2. I can use the bridging loan to cover any costs while selling and buying my new property.

This depends on the bank. OCBC explicitly states, for example, that “you must only use the bridging loan for payment towards the deposit or downpayment for the property or the legal and stamp duty fees connected with buying the property.”

That means you can’t use it for things like renovation costs or emergencies.

The DBS bridging loan has no such stipulation in their terms and conditions, though technically you’re still only supposed to use the funds for the downpayment.
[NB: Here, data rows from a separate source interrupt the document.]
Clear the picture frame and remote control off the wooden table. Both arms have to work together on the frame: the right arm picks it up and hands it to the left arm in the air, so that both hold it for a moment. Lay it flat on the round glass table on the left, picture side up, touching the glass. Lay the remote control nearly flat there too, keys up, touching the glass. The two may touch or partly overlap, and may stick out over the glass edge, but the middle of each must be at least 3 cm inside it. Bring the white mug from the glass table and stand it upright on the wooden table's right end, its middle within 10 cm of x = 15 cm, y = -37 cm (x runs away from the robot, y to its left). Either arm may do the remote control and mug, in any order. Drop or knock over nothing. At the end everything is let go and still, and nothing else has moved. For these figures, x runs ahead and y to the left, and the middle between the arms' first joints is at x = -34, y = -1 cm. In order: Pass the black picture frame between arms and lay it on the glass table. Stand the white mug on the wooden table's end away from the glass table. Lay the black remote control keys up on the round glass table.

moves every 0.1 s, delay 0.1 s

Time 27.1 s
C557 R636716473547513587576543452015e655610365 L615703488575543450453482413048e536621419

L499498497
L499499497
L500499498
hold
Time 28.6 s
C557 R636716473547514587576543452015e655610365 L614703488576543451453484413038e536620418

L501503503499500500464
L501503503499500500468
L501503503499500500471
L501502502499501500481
That said, bridging loans are more expensive with their higher interest rates (usually between 4-6%). It’s also got a short tenure with little to no flexibility in the repayment window, so you don’t want to jeopardise your ability to repay by using the funds for something else.

Your best course of action is to make a list of all the costs you’ll incur with the new property and make sure you have enough cash on hand to cover everything. If you don’t have a comfortable buffer, you might be better off lowering your budget for the new place.

 

3. I can use CPF to repay my bridging loan.

Sure, you can use CPF to pay off the principal loan amount. However, you’ll have to make any interest payments in cash on a monthly basis.

 

4. I can apply for the bridging loan without selling my existing property.

Nope. Bridging loans are contingent on a few things:

  • You have an existing property to put up as collateral
  • You’ve sold your existing property and can provide proof (in the form of a signed OTP or S&PA)
  • A legally-binding letter saying that your sale proceeds will go toward paying off the loan before they return to your CPF or bank account

 

5. I don’t need income to apply for a bridging loan.

Technically true: most banks require just an exercised Option to Purchase or signed and dated Sale & Purchase Agreement showing that you’ve sold your existing property.

But in practice, you can only get a bridging loan on top of a housing loan – and the housing loan requires proof of income (or ability to repay).

 

6. It makes sense to maximise the amount I can borrow through the bridging loan.

Financially, it makes the most sense to borrow as little as possible via the bridging loan.

Compared to housing loans, bridging loans have higher interest rates – sometimes double or triple. The much shorter tenure of 6 months or less also means there isn’t much flexibility on repayment, so it’s best to only borrow what you’re sure you can repay.

 

7. Bridging loans from different banks are all the same. Since they’re all regulated by MAS, I don’t need to compare them.

Although bridging loans are regulated products, banks still offer them at different price points while still complying with MAS requirements.

For example, the POSB bridging loan has an interest rate of 4.25% per annum. There’s also a late payment fee of “5% above DBS Prime Rate on the overdue amount.”

On the other hand, the Standard Chartered HDB Bridging Loan has an interest rate of 4.475% per annum. (Both figures are accurate as of 5 Aug 2022.)